[Topology on Witt Vectors III] Weak Topology on Witt Vectors

We still fix these notations, $L$ is a non-archimedean local field, $k:=k_L$ is a residue field of $L$, $\mathscr{O}:=\mathscr{O}_L$ is its ring of integers with $\pi:=\pi_L$ is a fixed uniformizer, $q=\#k_L$, $B$ is a perfect topological $k_L$-algebra, and $W(B)$ is the ring of Witt vectors with coefficients in $L$. For simplicity, we will denote the addition and multiplication on $W(B)$ as usual, instead of $\boxplus, \boxdot$.

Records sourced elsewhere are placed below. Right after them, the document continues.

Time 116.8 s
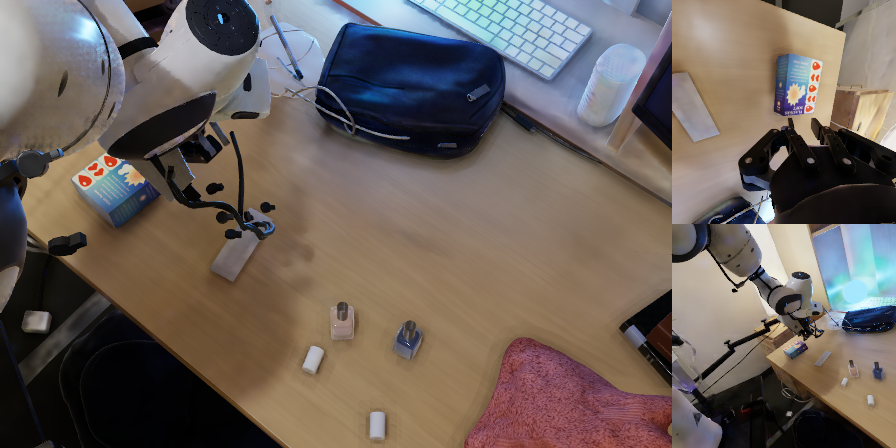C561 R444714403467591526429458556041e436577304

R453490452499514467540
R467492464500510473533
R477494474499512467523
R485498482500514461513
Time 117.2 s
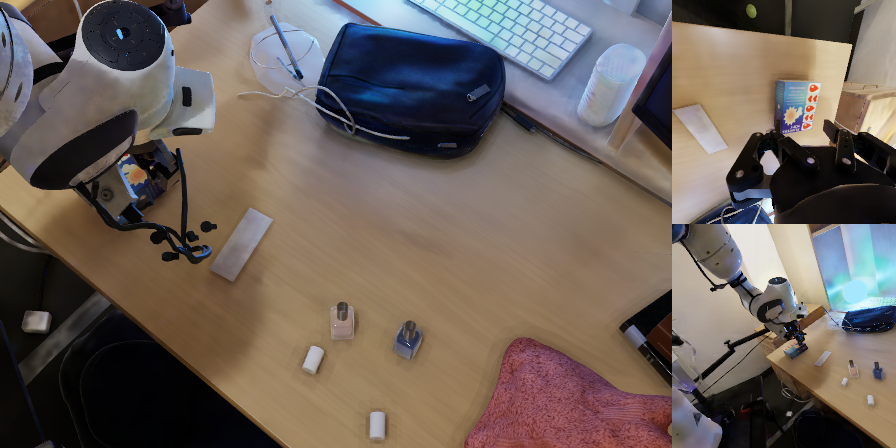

For any open ideal $\mathfrak{a}$ of $B$, we define

$$V_{\mathfrak{a}, m}:=\ker(W(B)\xrightarrow{pr}W_m(B)\xrightarrow{W(pr)}W_m(B/\mathfrak{a}))=$$

$$=\{(b_0,...,b_{m-1})\in W(B)|b_0,...,b_{m-1}\in \mathfrak{a}\}$$

We can see that $V_{\mathfrak{a},m}$ is an ideal of $W(B)$, and

$$V_{\mathfrak{a}\cap \mathfrak{b}, \max{m,n}}\subset V_{\mathfrak{a},m}\cap V_{\mathfrak{b},n}$$

For any open ideal $\mathfrak{b}$ of $B$. And hence, by Proposition 1.6, there exists a unique topological structure on $W(B)$ such that $W(B)$ is a topological ring and that such $V_{\mathfrak{a},m}$ become a fundamental system of open neighborhoods around $0$. If we consider

$$W_m:=\pi^mW(B)=\{(0,...,0,b_m,...)\in W(B)|b_m,b_{m+1},...\in B\}$$

then for any $V_{\mathfrak{a},m}$, we always have $W_m\subset V_{\mathfrak{a},m}$. So, the topology on $W(B)$ we have equipped is weaker than the $\pi$-adic topology on $W(B)$. We call it the weak topology on $W(B)$.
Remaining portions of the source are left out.